Want to know what a politician should sound like; listen to this interview of John Kasich from Bill Cunningham of 700 WLW?

The Governor was very explicit in that interview that he does not intend to take a public job to get another public job. He mentioned a bill to prevent unions from being able to strike against public organizations and he spoke about balancing the budget and bring jobs back to Ohio by taking away the restrictions that drive business away.

All too often politicians stick their fingers to the wind and check public opinion before taking action. That is the problem. People like Kasich are successful without politics. He doesn’t need the small wage of what an Ohio Governor makes. It’s not important to him to see his name on the signs welcoming people to the state, because he’s in the job to do the job. Not to fill his ego.

Heads of companies tend to do the work of balancing the budget of companies without worrying about whether or not they make all the employees angry, because they are the boss. And a boss can’t get wrapped up in popularity. All that really matters is if the state remains financially stable so we can live our lives in the state, and it’s the governors job to make sure that happens.

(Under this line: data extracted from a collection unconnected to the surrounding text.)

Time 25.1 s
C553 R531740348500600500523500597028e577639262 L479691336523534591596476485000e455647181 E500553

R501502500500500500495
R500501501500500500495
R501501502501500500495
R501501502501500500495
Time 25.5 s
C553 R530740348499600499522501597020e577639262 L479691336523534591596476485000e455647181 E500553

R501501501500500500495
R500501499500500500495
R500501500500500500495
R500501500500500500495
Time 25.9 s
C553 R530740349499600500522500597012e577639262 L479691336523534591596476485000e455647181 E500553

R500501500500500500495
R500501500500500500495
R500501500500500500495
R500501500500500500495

If you’re the kind of person looking for the government to do something for you, then you won’t like Kasich, because you have misread the intention of government and have bought into the “great lie” of Progressives. But if you want government to get out of our way, so we can create jobs, live out our lives, and not have all the money that should go to savings going to a bunch of “air headedprogressive programs, it is with great relief to hear a governor on the edge of taking control of the state government, that professes the attitude that he’s here to do the job, not begin running for the next public office so he can get the benefits of inflated public entitlements.

That’s what you get when you put people who are independently successful in office, instead of some mindless parasites that are clueless as to how the world works!